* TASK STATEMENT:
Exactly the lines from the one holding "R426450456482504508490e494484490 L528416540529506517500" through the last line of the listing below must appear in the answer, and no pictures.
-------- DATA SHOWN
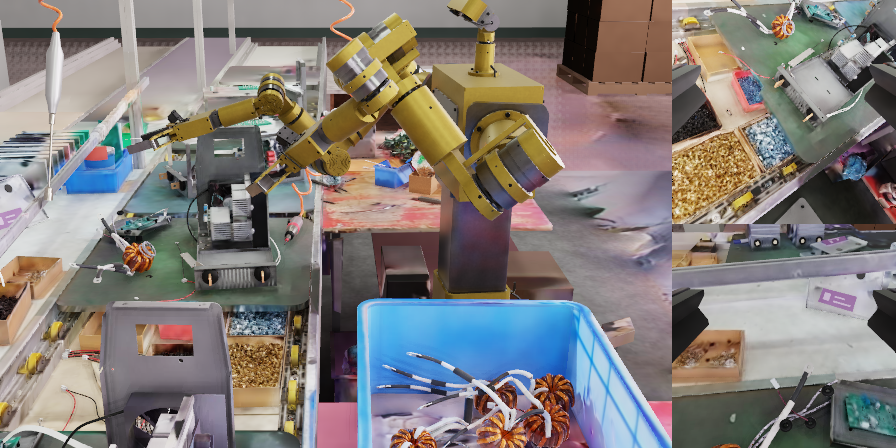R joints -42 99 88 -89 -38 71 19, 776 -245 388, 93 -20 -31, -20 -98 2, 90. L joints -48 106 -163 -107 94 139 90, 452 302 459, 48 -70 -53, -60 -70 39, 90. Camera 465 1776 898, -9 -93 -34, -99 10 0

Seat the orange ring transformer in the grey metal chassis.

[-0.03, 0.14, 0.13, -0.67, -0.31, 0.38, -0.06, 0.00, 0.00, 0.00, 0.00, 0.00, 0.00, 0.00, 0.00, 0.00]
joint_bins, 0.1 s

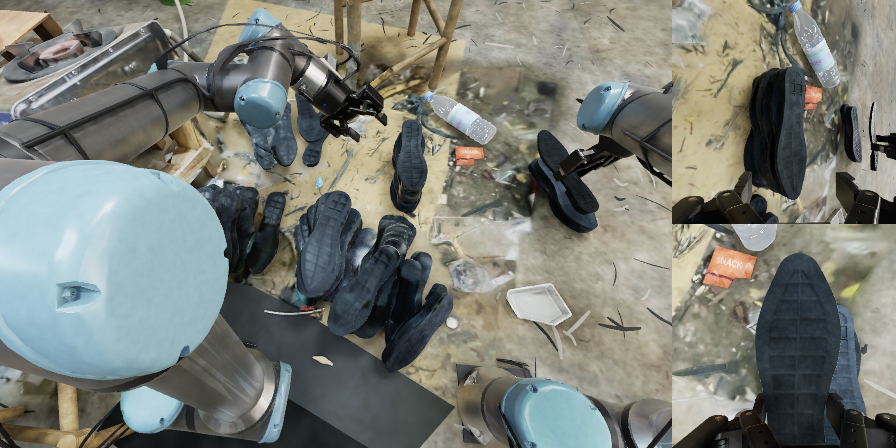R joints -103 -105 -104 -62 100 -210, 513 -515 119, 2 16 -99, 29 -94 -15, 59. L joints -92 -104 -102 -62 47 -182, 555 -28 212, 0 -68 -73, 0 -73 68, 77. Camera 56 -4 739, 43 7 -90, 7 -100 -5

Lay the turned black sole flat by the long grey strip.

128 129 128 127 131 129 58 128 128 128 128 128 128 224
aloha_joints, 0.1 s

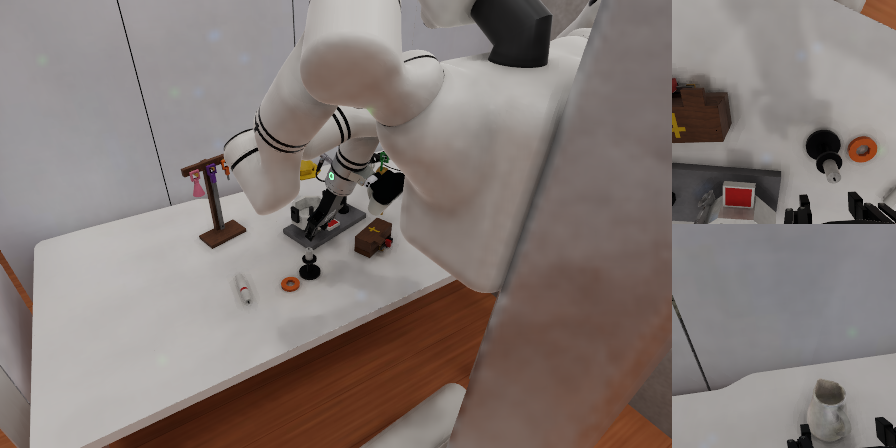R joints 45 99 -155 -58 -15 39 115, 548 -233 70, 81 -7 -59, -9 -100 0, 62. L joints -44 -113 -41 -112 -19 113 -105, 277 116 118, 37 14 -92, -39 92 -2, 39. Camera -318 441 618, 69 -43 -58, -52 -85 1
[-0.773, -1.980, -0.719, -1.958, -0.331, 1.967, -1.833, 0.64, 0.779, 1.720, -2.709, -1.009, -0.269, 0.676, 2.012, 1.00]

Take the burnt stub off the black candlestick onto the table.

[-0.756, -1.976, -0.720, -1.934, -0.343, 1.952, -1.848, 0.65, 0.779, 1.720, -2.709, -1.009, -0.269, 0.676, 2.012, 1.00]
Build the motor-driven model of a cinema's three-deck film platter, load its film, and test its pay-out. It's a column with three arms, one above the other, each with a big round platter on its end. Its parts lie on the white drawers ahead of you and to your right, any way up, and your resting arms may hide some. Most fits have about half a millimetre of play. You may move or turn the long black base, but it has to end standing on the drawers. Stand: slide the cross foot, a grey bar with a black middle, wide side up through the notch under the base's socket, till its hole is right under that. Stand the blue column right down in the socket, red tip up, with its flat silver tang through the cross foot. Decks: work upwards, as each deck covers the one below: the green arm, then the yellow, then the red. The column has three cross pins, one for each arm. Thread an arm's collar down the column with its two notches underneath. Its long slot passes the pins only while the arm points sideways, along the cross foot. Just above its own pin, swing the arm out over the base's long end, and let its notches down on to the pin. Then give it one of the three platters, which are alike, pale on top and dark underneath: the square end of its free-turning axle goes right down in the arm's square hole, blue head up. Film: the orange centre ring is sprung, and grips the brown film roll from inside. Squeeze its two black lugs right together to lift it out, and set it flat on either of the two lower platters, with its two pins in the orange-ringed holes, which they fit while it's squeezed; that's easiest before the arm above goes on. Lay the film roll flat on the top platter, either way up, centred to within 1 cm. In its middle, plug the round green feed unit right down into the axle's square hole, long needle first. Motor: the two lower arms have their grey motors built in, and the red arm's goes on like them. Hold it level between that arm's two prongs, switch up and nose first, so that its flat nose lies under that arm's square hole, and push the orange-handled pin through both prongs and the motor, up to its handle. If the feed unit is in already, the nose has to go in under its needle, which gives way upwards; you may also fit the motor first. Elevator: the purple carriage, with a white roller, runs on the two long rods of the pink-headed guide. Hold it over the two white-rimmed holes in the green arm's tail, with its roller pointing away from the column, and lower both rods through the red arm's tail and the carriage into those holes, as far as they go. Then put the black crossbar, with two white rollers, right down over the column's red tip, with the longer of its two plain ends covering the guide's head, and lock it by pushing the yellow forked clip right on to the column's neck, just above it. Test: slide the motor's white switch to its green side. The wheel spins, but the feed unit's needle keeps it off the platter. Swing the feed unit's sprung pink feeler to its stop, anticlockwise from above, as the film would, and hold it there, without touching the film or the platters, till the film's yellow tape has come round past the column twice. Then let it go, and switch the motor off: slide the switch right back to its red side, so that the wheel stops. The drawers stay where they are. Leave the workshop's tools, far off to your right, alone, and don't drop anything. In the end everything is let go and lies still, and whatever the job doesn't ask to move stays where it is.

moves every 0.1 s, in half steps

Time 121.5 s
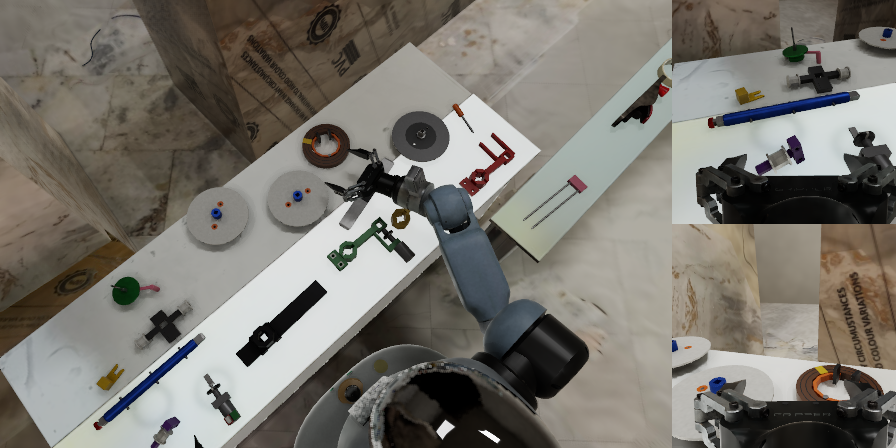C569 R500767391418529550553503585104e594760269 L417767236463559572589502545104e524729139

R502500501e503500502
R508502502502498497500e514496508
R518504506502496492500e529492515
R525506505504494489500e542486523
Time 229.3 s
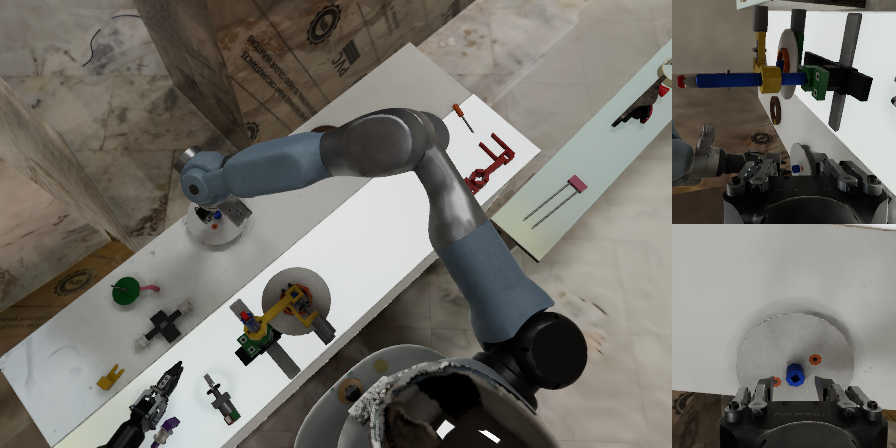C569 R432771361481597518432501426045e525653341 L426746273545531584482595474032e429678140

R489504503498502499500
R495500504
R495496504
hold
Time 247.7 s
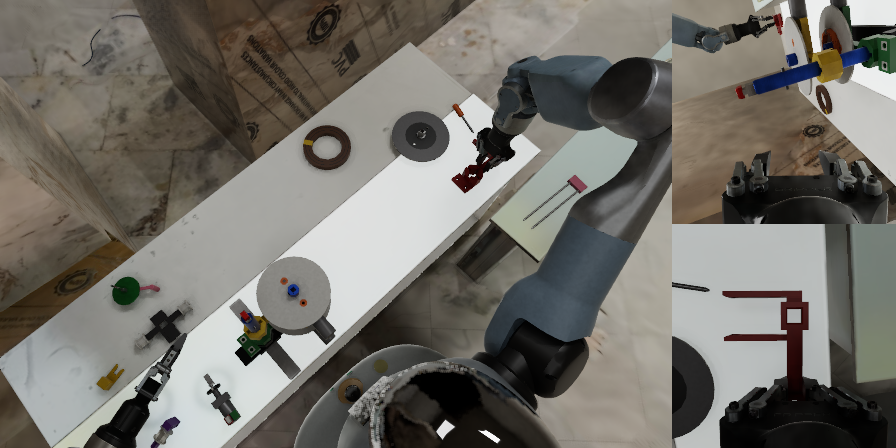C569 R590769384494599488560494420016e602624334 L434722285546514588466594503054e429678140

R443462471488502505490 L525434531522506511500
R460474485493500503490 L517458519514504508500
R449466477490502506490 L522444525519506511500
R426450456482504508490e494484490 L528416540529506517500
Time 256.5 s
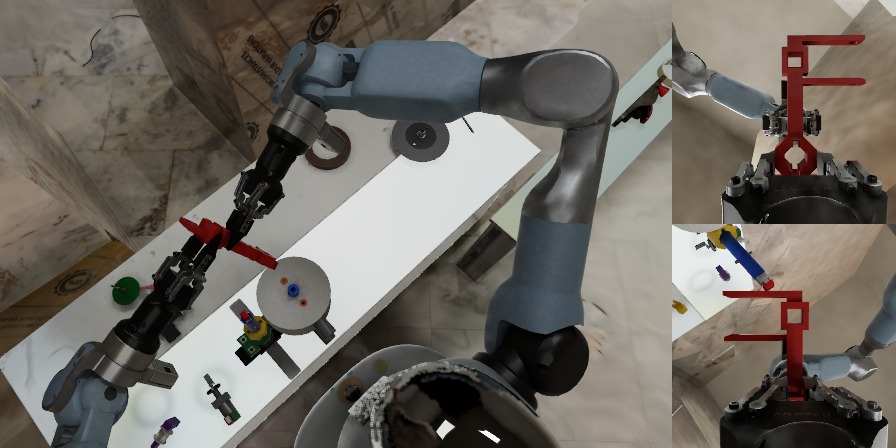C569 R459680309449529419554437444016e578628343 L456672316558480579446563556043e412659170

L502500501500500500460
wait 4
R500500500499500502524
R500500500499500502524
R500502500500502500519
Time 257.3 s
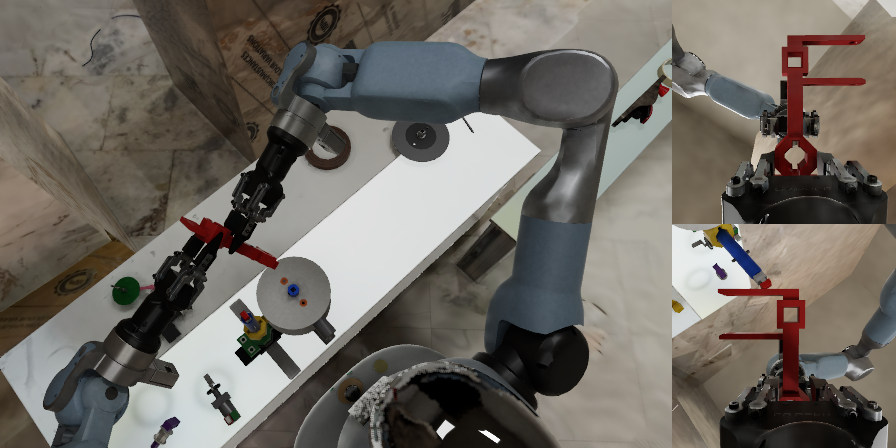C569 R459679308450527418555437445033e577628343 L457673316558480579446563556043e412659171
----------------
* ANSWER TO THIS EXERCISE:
R426450456482504508490e494484490 L528416540529506517500
Time 256.5 s
C569 R459680309449529419554437444016e578628343 L456672316558480579446563556043e412659170

L502500501500500500460
wait 4
R500500500499500502524
R500500500499500502524
R500502500500502500519
Time 257.3 s
C569 R459679308450527418555437445033e577628343 L457673316558480579446563556043e412659171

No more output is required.